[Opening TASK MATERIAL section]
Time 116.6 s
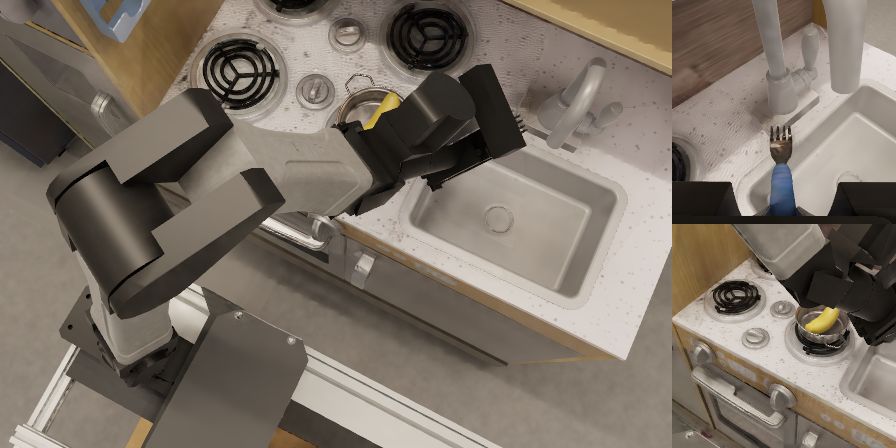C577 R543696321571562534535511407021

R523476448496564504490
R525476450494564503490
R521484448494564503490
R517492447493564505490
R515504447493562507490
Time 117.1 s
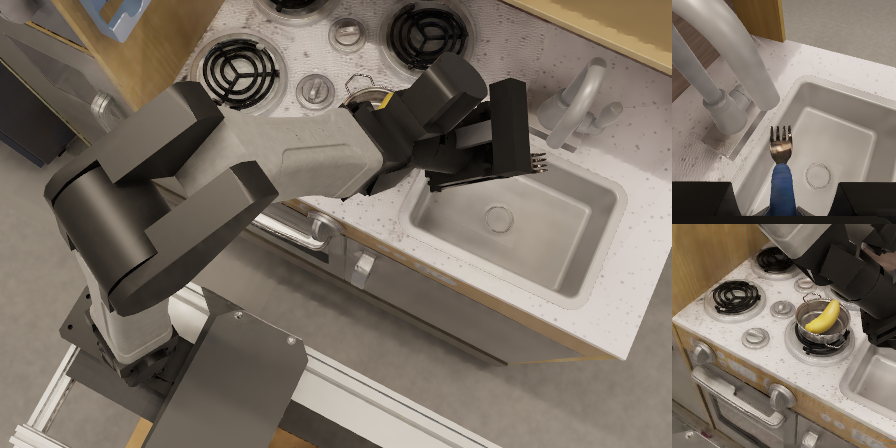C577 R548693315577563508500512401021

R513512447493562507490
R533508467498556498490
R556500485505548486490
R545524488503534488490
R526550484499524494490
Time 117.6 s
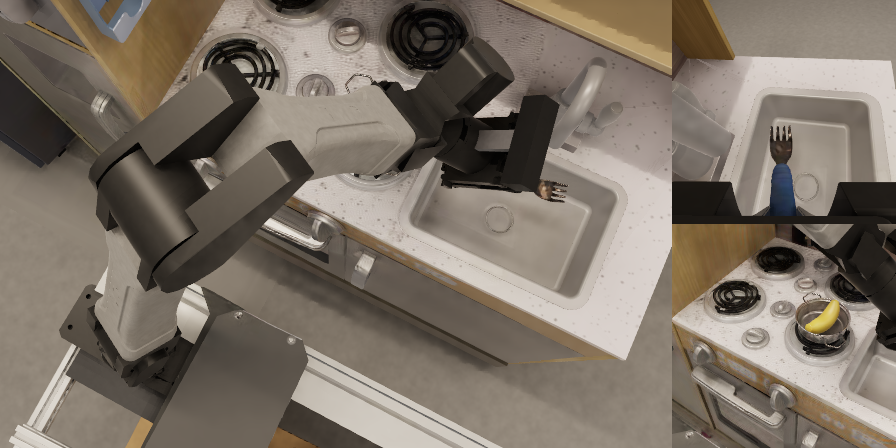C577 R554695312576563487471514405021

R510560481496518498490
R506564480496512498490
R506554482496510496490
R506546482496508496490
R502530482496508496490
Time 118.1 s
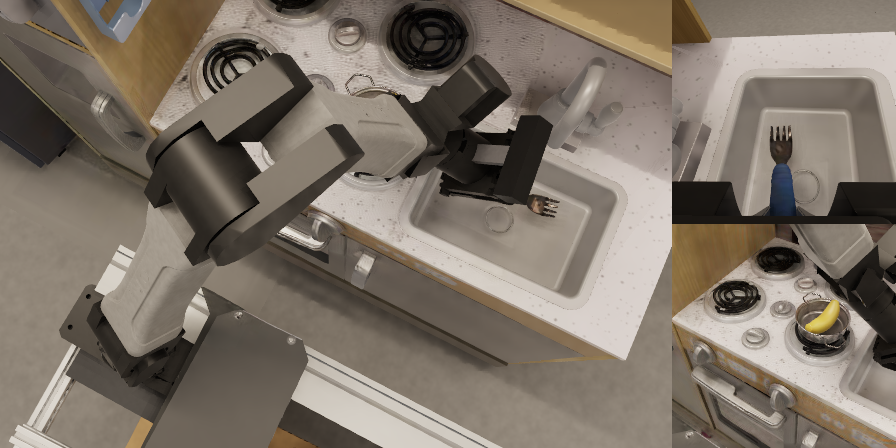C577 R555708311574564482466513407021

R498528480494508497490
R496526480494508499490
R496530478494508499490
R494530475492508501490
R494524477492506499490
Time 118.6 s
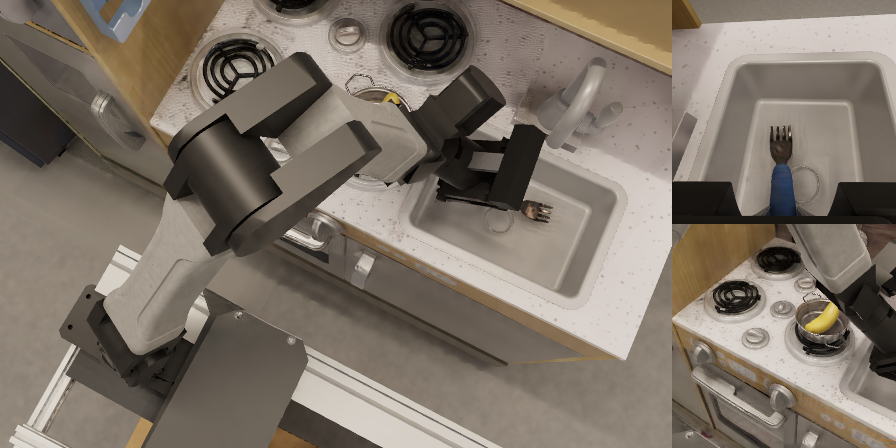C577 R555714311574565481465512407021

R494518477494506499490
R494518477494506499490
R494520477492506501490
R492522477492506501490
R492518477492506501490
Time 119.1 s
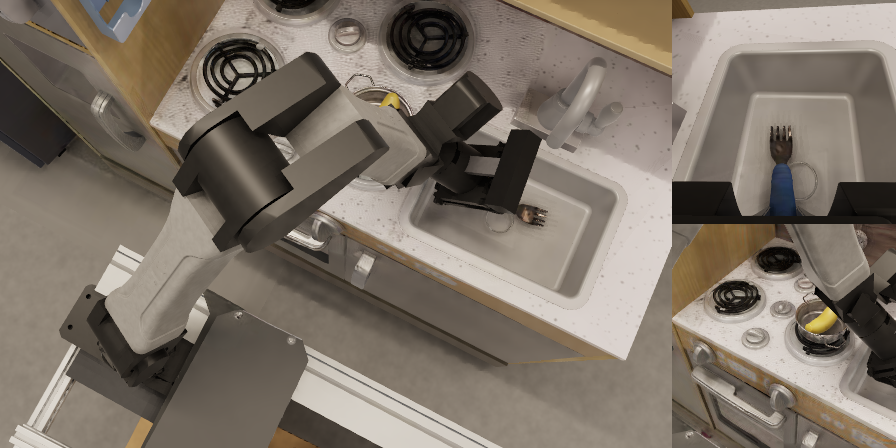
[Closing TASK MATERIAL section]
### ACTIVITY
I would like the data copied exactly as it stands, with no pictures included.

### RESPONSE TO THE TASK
Time 116.6 s
C577 R543696321571562534535511407021

R523476448496564504490
R525476450494564503490
R521484448494564503490
R517492447493564505490
R515504447493562507490
Time 117.1 s
C577 R548693315577563508500512401021

R513512447493562507490
R533508467498556498490
R556500485505548486490
R545524488503534488490
R526550484499524494490
Time 117.6 s
C577 R554695312576563487471514405021

R510560481496518498490
R506564480496512498490
R506554482496510496490
R506546482496508496490
R502530482496508496490
Time 118.1 s
C577 R555708311574564482466513407021

R498528480494508497490
R496526480494508499490
R496530478494508499490
R494530475492508501490
R494524477492506499490
Time 118.6 s
C577 R555714311574565481465512407021

R494518477494506499490
R494518477494506499490
R494520477492506501490
R492522477492506501490
R492518477492506501490
Time 119.1 s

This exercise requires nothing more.